PORT-AU-PRINCE, HAITI- Seven months after the president’s assassination, the Caribbean island of Haiti faces renewed political instability as president Jovenel Moise’s term comes to an end today Monday February 7. There are fears about who will attempt to take charge next.
Moise was assassinated last July 7 when armed attackers stormed his Port-au-Prince home. In addition to killing Moise, the gunmen wounded his wife, Martine Moise. In this period, Prime Minister Ariel Henry has led the country to the completion of Moise’s term.
Those days are over now. Observers and political experts know that several groups are interested in managing the often troubled island in the Caribbean.
An opposition group called Montana Accord has called on the United States to withdraw its support for Henry, arguing that Moise’s term will render the current government unconstitutional.
The rival of Henry, Claude Joseph, served as prime minister for about two weeks before giving way to Henry, who Moise chose as prime minister just two days before he was killed.
To restore security before new elections, the Montana Accord has called for the creation of a transitional government headed by Fritz Alphonse Jean.
“Insecurity is rampant, fear of kidnapping and rape are the everyday situation of the average Haitian,” Jean said on Friday, according to The New York Times.
“This is a state of disarray and the Henry government is just sitting there unable to address those challenges.”
Nevertheless, Haiti’s recent troubles go well beyond the political sphere.
As well as losing its leader, Haiti was hit by a deadly 7.2-magnitude earthquake in August. There has also been a growing gang presence that set off a fuel crisis in October when it blocked Haiti’s main roads, ports and held Christian missionaries captive.

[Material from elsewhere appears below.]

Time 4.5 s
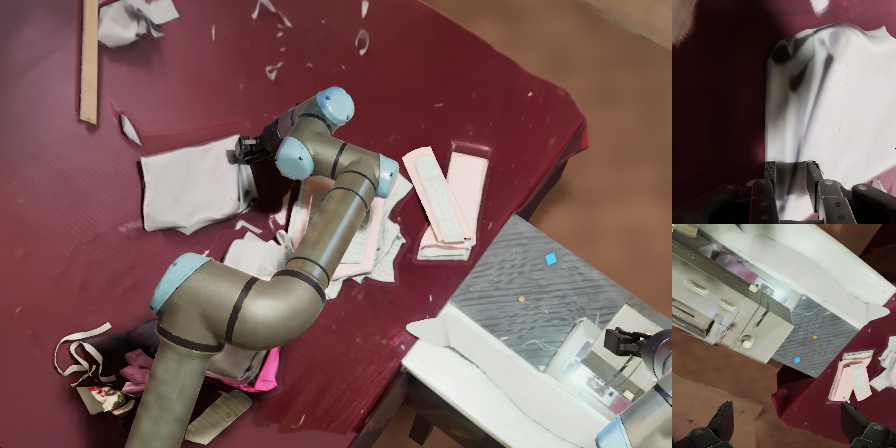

Brain Concannon, founder of the Institute for Justice and Democracy in Haiti based in the United States, told Al Jazeera that armed gangs have called for Henry’s resignation. Armed gangs control more than half of Haiti and half of the capital, Port-au-Prince.
“People live in daily fear that going to work or to school or getting some food at the store will be a lethal decision,” Concannon told the outlet.
“People don’t even leave their houses for days and hospitals are closing because it is too violent for staff to get there.”
In the wake of resettling Haitian refugees at the U.S.-Mexico border and a video featuring agents on horseback charging and herding migrants attempting to cross the Rio Grande, U.S. President Joe Biden’s administration has been criticized for not doing enough to assist the country.
Furthermore, the United States and other international observers have been accused of being too entangled in Haiti’s politics.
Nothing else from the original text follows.